Let's check out jqMath, the mathematical expression library.

The jqMath is written by Dave Barton and licensed under the same license as jQuery — MIT licence.

It will show great mathematical expression structure on browser that supports MathML (Mathematical Markup Language) and provide fallback using CSS if the browser doesn't support it.

Back Then

Google Chrome dropped MathML feature since the 25th version, which also affected all browsers that use the Chromium engine, such as Yandex.

Therefore, I tinkered this demo (iframe) page on Firefox.

When I tested it on Chrome, because it doesn't have MathML module, jqMath automatically used the CSS and native HTML elements fallback.

Currently

In January 2023 Chrome (and other Chromium‑based browsers such as Edge) re‑introduced native MathML support, based on the newer MathML Core specification. This support has been enabled by default in stable Chrome releases since version 109.

MathML on MDN


Advantage

jqMath doesn't provide images fallback for substituting the characters. That's why it's much faster and way smaller in size than MathJax. All the rendering work is done by the MathML module within the browser (which has it).


Disadvantage

It will only be displayed as it should be on browsers that support MathML. Otherwise, it uses the CSS fallback. The rendering isn't quite similar with browser using MathML: the positioning and fonts.

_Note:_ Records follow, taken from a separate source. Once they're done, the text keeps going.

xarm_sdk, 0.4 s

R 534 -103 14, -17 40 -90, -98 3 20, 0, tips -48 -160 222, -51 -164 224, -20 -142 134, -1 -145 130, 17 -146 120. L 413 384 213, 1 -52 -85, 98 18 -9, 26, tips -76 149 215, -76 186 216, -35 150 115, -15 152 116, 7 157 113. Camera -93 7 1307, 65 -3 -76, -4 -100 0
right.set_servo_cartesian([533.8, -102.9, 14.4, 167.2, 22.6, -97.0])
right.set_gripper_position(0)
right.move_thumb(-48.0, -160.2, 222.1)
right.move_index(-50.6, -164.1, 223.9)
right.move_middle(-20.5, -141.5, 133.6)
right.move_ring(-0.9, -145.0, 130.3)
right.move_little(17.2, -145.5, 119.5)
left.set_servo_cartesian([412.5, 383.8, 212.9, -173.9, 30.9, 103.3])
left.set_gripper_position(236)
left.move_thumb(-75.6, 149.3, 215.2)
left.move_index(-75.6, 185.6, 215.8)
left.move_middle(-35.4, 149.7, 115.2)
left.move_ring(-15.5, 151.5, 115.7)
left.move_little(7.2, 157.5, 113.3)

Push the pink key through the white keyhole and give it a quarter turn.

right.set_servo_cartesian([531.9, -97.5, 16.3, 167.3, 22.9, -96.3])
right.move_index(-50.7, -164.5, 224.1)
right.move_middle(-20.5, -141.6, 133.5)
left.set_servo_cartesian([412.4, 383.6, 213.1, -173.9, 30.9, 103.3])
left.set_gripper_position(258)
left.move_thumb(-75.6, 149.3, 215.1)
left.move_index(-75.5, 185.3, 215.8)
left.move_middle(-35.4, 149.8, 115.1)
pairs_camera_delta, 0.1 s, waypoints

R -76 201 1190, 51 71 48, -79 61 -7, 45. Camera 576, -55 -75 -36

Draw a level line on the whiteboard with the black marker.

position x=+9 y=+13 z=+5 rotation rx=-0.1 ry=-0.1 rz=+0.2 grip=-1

Nevertheless, it still shows proper mathematical expressions without any images. This is useful for mathematical related posts.


The Markup

We can download the source (CSS and JavaScript libraries) on MathScribe v0.4.0 website. Then host them on our own server / cloud storage.

Or, use files hosted on MathScribe:

CSS Resource

JavaScript Resource

Or, from JSDelivr — by Xianpo (Alan) Lu.


The Markup Order

We can place these in the head section of the page.

On Blogger, for a single post, we can include these just on top of the post, before any content.

Or even further, we can include these in the head using conditional b:if, so that only particular post(s) which has(have) mathematical expressions in it will retrieve the jqMath resources.


Demo Snapshot on Firefox

jqMath demo snapshot on Firefox

Demo Snapshot on Chrome

jqMath demo snapshot on Chrome

Demonstration Using iframe

See the Pen jqMath Test by Monkey Raptor (@monkeyraptor) on CodePen.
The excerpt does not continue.